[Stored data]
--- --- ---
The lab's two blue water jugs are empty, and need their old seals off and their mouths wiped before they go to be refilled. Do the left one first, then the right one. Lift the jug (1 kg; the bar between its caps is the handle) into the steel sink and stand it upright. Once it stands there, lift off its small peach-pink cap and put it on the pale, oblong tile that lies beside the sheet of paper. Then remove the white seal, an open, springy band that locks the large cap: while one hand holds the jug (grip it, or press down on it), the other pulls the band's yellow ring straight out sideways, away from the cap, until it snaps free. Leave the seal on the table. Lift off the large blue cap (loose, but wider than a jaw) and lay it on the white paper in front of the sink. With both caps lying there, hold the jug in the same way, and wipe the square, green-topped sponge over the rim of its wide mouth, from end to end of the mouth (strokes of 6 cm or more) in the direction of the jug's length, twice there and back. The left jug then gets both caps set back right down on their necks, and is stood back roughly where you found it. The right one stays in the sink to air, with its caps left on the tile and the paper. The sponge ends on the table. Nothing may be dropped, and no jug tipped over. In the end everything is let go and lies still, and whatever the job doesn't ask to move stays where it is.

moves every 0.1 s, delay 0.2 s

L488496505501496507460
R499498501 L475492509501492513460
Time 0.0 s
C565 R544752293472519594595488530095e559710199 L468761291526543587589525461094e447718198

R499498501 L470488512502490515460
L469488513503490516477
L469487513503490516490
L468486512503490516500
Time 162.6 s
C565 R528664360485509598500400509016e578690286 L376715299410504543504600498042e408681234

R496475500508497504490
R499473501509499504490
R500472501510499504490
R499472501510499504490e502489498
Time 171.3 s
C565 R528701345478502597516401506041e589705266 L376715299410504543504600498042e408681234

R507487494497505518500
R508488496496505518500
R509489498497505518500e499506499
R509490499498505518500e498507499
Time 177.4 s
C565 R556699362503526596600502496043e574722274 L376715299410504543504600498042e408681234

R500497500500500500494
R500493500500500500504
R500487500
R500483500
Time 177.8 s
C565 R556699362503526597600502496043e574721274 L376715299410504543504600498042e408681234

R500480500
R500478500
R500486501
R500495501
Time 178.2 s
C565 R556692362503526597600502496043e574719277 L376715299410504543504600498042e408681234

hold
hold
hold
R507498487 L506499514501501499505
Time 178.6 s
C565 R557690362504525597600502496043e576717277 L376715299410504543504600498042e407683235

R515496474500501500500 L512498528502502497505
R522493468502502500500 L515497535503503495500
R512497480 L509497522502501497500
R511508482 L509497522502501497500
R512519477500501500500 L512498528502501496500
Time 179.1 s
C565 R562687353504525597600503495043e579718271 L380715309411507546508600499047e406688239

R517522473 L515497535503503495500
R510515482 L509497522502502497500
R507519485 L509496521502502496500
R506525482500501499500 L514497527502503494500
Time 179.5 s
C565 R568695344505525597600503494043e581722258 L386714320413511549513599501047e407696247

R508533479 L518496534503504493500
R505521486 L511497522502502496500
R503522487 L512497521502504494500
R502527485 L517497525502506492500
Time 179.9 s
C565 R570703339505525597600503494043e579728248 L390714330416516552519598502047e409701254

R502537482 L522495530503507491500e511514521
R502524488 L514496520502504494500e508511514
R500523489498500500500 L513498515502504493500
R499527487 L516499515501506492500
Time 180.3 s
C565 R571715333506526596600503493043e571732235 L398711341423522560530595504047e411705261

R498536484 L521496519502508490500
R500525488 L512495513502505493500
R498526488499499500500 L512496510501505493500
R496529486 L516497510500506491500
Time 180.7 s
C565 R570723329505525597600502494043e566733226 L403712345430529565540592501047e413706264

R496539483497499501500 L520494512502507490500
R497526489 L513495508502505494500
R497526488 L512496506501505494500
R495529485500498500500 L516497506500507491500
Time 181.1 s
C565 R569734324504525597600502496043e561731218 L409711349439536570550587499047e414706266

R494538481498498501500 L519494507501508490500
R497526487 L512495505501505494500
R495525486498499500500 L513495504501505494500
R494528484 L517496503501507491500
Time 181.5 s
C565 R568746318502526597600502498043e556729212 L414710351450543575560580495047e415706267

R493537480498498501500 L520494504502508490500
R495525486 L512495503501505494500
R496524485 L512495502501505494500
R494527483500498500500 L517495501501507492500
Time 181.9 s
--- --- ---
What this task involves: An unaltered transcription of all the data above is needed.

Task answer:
The lab's two blue water jugs are empty, and need their old seals off and their mouths wiped before they go to be refilled. Do the left one first, then the right one. Lift the jug (1 kg; the bar between its caps is the handle) into the steel sink and stand it upright. Once it stands there, lift off its small peach-pink cap and put it on the pale, oblong tile that lies beside the sheet of paper. Then remove the white seal, an open, springy band that locks the large cap: while one hand holds the jug (grip it, or press down on it), the other pulls the band's yellow ring straight out sideways, away from the cap, until it snaps free. Leave the seal on the table. Lift off the large blue cap (loose, but wider than a jaw) and lay it on the white paper in front of the sink. With both caps lying there, hold the jug in the same way, and wipe the square, green-topped sponge over the rim of its wide mouth, from end to end of the mouth (strokes of 6 cm or more) in the direction of the jug's length, twice there and back. The left jug then gets both caps set back right down on their necks, and is stood back roughly where you found it. The right one stays in the sink to air, with its caps left on the tile and the paper. The sponge ends on the table. Nothing may be dropped, and no jug tipped over. In the end everything is let go and lies still, and whatever the job doesn't ask to move stays where it is.

moves every 0.1 s, delay 0.2 s

L488496505501496507460
R499498501 L475492509501492513460
Time 0.0 s
C565 R544752293472519594595488530095e559710199 L468761291526543587589525461094e447718198

R499498501 L470488512502490515460
L469488513503490516477
L469487513503490516490
L468486512503490516500
Time 162.6 s
C565 R528664360485509598500400509016e578690286 L376715299410504543504600498042e408681234

R496475500508497504490
R499473501509499504490
R500472501510499504490
R499472501510499504490e502489498
Time 171.3 s
C565 R528701345478502597516401506041e589705266 L376715299410504543504600498042e408681234

R507487494497505518500
R508488496496505518500
R509489498497505518500e499506499
R509490499498505518500e498507499
Time 177.4 s
C565 R556699362503526596600502496043e574722274 L376715299410504543504600498042e408681234

R500497500500500500494
R500493500500500500504
R500487500
R500483500
Time 177.8 s
C565 R556699362503526597600502496043e574721274 L376715299410504543504600498042e408681234

R500480500
R500478500
R500486501
R500495501
Time 178.2 s
C565 R556692362503526597600502496043e574719277 L376715299410504543504600498042e408681234

hold
hold
hold
R507498487 L506499514501501499505
Time 178.6 s
C565 R557690362504525597600502496043e576717277 L376715299410504543504600498042e407683235

R515496474500501500500 L512498528502502497505
R522493468502502500500 L515497535503503495500
R512497480 L509497522502501497500
R511508482 L509497522502501497500
R512519477500501500500 L512498528502501496500
Time 179.1 s
C565 R562687353504525597600503495043e579718271 L380715309411507546508600499047e406688239

R517522473 L515497535503503495500
R510515482 L509497522502502497500
R507519485 L509496521502502496500
R506525482500501499500 L514497527502503494500
Time 179.5 s
C565 R568695344505525597600503494043e581722258 L386714320413511549513599501047e407696247

R508533479 L518496534503504493500
R505521486 L511497522502502496500
R503522487 L512497521502504494500
R502527485 L517497525502506492500
Time 179.9 s
C565 R570703339505525597600503494043e579728248 L390714330416516552519598502047e409701254

R502537482 L522495530503507491500e511514521
R502524488 L514496520502504494500e508511514
R500523489498500500500 L513498515502504493500
R499527487 L516499515501506492500
Time 180.3 s
C565 R571715333506526596600503493043e571732235 L398711341423522560530595504047e411705261

R498536484 L521496519502508490500
R500525488 L512495513502505493500
R498526488499499500500 L512496510501505493500
R496529486 L516497510500506491500
Time 180.7 s
C565 R570723329505525597600502494043e566733226 L403712345430529565540592501047e413706264

R496539483497499501500 L520494512502507490500
R497526489 L513495508502505494500
R497526488 L512496506501505494500
R495529485500498500500 L516497506500507491500
Time 181.1 s
C565 R569734324504525597600502496043e561731218 L409711349439536570550587499047e414706266

R494538481498498501500 L519494507501508490500
R497526487 L512495505501505494500
R495525486498499500500 L513495504501505494500
R494528484 L517496503501507491500
Time 181.5 s
C565 R568746318502526597600502498043e556729212 L414710351450543575560580495047e415706267

R493537480498498501500 L520494504502508490500
R495525486 L512495503501505494500
R496524485 L512495502501505494500
R494527483500498500500 L517495501501507492500
Time 181.9 s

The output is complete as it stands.